Il Libano è quindi un luogo in cui la Chiesa può stare allo stesso tempo al cuore e alle frontiere.
Sostenendo i cristiani in Libano, dobbiamo ricordare questo doppio ruolo. Inoltre, vorrei sottolineare che mentre celebriamo questa settimana il Giubileo dei Migranti, è importante ricordare che la Chiesa in Libano non è fatta soltanto dei riti orientali. Molti migranti – filippini, srilankesi, keniani e tanti altri – sono qui. Fanno parte della Chiesa, membri attivi del Corpo di Cristo, non solo destinatari della sua cura.
Può raccontarci storie, incontri, testimonianze che confermino che “Spes non confundit” e che il “Paese dei cedri” – che per secoli ha irradiato saggezza, cultura e spiritualità – saprà resistere anche a questa tempesta e tornare a essere un messaggio universale di pace e fratellanza?

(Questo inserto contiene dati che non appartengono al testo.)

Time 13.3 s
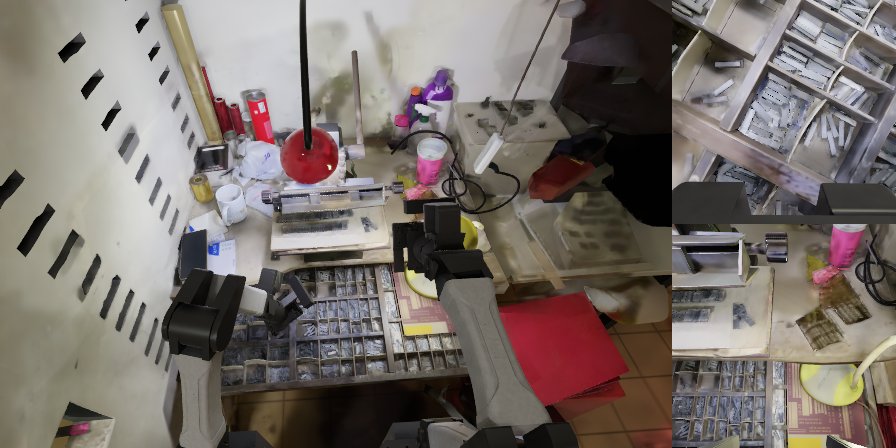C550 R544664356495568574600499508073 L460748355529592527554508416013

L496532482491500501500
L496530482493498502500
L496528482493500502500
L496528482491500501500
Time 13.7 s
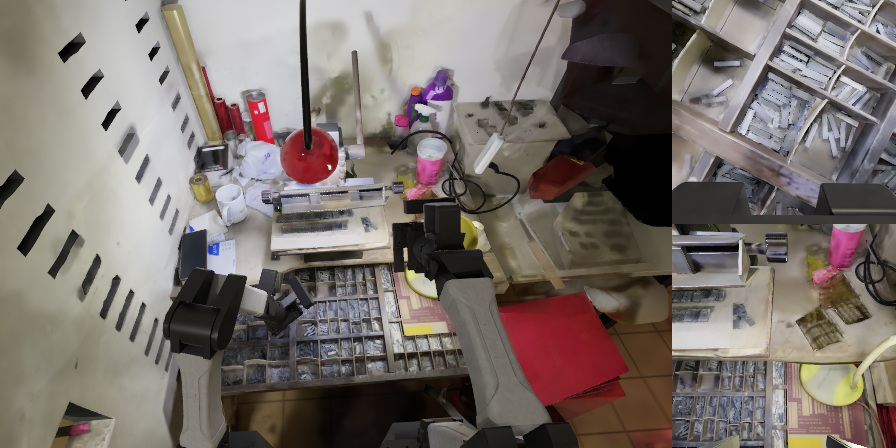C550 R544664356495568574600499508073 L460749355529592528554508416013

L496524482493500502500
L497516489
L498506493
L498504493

Quando la guerra è scoppiata in Libano l’anno scorso, una famiglia migrante della nostra parrocchia ha iniziato a preoccuparsi. Vivevano in un quartiere che probabilmente sarebbe stato colpito duramente dai bombardamenti. Una sera tardi, la madre mi chiese al telefono se lei e i suoi figli avrebbero potuto restare in chiesa nel caso le cose fossero peggiorate. Io risposi di sì, pensando che avremmo trovato presto un altro posto per loro. “Bene,” disse. “Siamo già qui”. Guardai fuori dalla Comunità gesuita e li vidi scendere da un taxi con tutte le loro cose, ed entrare nella chiesa buia. Mi prese l’ansia! Non avevo ancora chiesto il permesso al superiore, e non eravamo pronti a gestire accoglienze! Ma quando espressi le mie preoccupazioni a un confratello, lui rispose: “Non preoccuparti. La Chiesa è fatta per questo”. Ed era vero. Grazie al lavoro del Jrs, la nostra chiesa ha ospitato circa 180 persone nei cinque mesi successivi di guerra: famiglie numerose, madri sole, neonati, giovani uomini in fuga dalla violenza del Sud. Poiché erano migranti e rifugiati già prima della guerra, non avevano altro luogo dove andare. Subito i volontari della parrocchia sono accorsi per aiutare, gli studenti della pastorale universitaria hanno organizzato lezioni per i bambini, e molti altri hanno dato una mano, superando divisioni religiose e identità nazionali.
Questa esperienza mi ha donato nuove immagini del Regno di Dio: fragile eppure pieno di vita, immerso nelle tenebre ma luminosissimo. La Chiesa è fatta per questo.